= Inside plant =

In telecommunications, the term inside plant has the following meanings:

- All the cabling and equipment installed in a telecommunications facility, including the main distribution frame (MDF) and all the equipment extending inward therefrom, such as PABX or central office equipment, MDF heat coil protectors, and grounding systems.
- In radio and radar systems, all communications-electronics (C-E) equipment that is installed in buildings.

Around the turn of the 21st century, DSLAMs became an important part of telephone company inside plant. Inside plant will also have distribution frames and other equipment including passive optical network (name depends on the Service Provider).

==Power==
A typical power system for a switching office in an inside plant consists of the elements listed below:
- AC power system
  - AC input switch gear
  - Standby AC plant (where appropriate)
  - AC distribution system (essential and non-essential loads)
  - AC backup systems for uninterruptible loads and protected loads
- DC power system
  - Rectifiers and plant controls
  - Storage batteries
  - DC distribution system.
For safety and reliability reasons, it is desirable that all telecommunications loads be DC powered with minimal AC-powered devices used. Telcordia GR-513, Power Requirements in Telecommunications Plant (LSSGR Section 13), contains detailed industry requirements for using power in an inside plant.

Both integrated and isolated bonding networks as per Telcordia GR-295, Mesh and Isolated Bonding Networks: Definition and Application to Telephone Central Offices, are a technically viable means to ground and bond the equipment in a safe and effective manner. However, the integrated or mesh bonding schemes are preferred over isolated bonding networks because of the added costs and efforts required to manage, control, and maintain the isolation for the equipment, particularly during equipment upgrade and modifications to the plant. This preference is based on a pragmatic desire for lower costs and ease of management, and to simplify operations during plant modifications/upgrades.

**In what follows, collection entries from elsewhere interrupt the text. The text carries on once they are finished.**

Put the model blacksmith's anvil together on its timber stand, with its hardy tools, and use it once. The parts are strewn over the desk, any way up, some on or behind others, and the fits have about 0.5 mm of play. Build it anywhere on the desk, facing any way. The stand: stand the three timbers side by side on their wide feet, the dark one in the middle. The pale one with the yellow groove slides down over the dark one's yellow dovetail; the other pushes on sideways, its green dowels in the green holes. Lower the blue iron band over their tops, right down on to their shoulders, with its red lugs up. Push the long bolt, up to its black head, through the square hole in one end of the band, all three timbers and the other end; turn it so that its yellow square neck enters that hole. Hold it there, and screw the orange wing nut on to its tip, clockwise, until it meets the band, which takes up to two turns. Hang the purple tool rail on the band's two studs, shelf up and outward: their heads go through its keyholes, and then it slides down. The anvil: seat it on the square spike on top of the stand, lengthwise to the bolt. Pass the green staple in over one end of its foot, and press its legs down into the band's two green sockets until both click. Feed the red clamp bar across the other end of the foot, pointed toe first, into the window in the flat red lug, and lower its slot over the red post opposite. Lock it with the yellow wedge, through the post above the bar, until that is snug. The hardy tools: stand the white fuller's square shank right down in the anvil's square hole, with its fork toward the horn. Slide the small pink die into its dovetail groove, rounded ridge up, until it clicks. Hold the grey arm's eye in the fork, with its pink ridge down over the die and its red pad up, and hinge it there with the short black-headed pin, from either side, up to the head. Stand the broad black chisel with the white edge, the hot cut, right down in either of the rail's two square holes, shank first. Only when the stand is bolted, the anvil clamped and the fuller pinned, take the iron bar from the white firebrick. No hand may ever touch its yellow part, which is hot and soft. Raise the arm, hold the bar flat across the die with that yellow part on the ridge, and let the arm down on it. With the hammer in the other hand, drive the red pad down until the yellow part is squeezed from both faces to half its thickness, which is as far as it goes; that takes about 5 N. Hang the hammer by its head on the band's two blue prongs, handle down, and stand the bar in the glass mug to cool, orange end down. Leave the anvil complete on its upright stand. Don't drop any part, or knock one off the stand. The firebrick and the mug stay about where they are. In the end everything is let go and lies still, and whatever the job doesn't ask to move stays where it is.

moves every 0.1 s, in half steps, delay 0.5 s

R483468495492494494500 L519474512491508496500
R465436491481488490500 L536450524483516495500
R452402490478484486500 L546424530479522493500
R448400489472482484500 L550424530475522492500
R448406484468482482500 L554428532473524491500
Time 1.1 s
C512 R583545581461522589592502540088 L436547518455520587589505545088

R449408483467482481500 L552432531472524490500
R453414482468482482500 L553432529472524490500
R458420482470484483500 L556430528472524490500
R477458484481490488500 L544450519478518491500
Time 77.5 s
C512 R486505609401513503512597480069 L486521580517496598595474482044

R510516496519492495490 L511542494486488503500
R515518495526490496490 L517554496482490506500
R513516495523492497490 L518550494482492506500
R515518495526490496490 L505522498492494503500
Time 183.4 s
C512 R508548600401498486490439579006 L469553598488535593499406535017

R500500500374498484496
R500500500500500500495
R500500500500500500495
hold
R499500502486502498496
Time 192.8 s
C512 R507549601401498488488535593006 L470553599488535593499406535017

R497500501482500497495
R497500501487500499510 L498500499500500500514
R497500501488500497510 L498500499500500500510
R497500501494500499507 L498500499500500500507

For a comprehensive analysis of the energy efficiency and environmental soundness of a power system, one should ideally consider a wider range of factors than strict energy conversion AC-to-DC power efficiency. These environmental factors cover a wider vision known as Industrial Ecology within which each manufacturing step of the products need to be considered from a Design for Environment (DfE) factors standpoint.